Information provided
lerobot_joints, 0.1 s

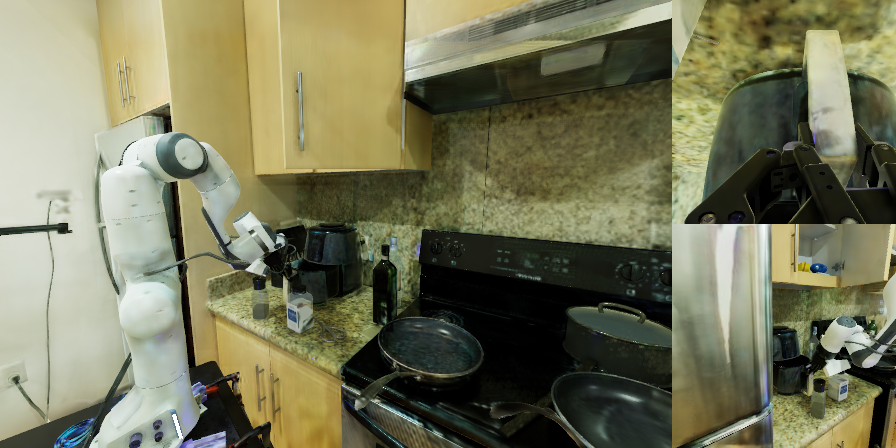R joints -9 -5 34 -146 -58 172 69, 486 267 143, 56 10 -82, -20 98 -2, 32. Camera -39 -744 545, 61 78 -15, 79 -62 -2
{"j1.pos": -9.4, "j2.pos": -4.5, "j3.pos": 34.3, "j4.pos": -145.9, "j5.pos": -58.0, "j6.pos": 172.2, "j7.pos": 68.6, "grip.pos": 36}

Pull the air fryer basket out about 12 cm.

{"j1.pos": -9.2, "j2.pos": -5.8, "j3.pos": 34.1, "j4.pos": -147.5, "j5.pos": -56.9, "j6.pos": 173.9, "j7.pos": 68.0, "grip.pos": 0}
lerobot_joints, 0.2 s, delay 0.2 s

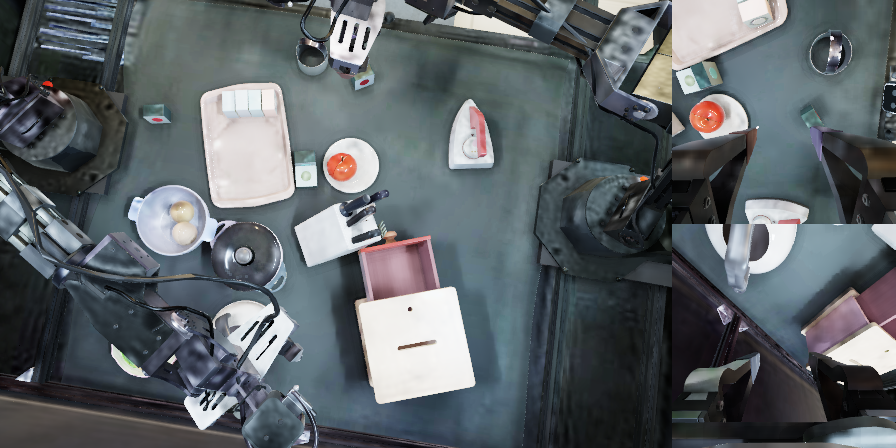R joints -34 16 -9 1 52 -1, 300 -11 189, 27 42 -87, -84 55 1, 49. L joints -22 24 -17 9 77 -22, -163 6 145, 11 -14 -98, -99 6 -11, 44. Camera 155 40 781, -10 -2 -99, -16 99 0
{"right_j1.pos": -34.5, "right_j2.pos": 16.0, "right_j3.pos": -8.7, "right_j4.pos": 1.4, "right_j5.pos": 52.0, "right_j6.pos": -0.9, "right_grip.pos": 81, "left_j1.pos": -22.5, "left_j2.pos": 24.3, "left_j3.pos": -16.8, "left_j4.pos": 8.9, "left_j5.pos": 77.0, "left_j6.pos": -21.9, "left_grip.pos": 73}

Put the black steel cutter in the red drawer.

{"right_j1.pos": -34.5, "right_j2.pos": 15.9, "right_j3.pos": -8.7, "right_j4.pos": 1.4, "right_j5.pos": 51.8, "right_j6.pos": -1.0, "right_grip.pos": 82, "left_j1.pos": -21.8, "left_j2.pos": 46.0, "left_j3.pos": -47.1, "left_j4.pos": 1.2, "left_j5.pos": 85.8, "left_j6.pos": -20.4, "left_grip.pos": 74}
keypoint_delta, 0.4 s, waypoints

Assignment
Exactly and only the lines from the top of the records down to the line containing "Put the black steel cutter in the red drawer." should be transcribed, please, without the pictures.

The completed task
lerobot_joints, 0.1 s

R joints -9 -5 34 -146 -58 172 69, 486 267 143, 56 10 -82, -20 98 -2, 32. Camera -39 -744 545, 61 78 -15, 79 -62 -2
{"j1.pos": -9.4, "j2.pos": -4.5, "j3.pos": 34.3, "j4.pos": -145.9, "j5.pos": -58.0, "j6.pos": 172.2, "j7.pos": 68.6, "grip.pos": 36}

Pull the air fryer basket out about 12 cm.

{"j1.pos": -9.2, "j2.pos": -5.8, "j3.pos": 34.1, "j4.pos": -147.5, "j5.pos": -56.9, "j6.pos": 173.9, "j7.pos": 68.0, "grip.pos": 0}
lerobot_joints, 0.2 s, delay 0.2 s

R joints -34 16 -9 1 52 -1, 300 -11 189, 27 42 -87, -84 55 1, 49. L joints -22 24 -17 9 77 -22, -163 6 145, 11 -14 -98, -99 6 -11, 44. Camera 155 40 781, -10 -2 -99, -16 99 0
{"right_j1.pos": -34.5, "right_j2.pos": 16.0, "right_j3.pos": -8.7, "right_j4.pos": 1.4, "right_j5.pos": 52.0, "right_j6.pos": -0.9, "right_grip.pos": 81, "left_j1.pos": -22.5, "left_j2.pos": 24.3, "left_j3.pos": -16.8, "left_j4.pos": 8.9, "left_j5.pos": 77.0, "left_j6.pos": -21.9, "left_grip.pos": 73}

Put the black steel cutter in the red drawer.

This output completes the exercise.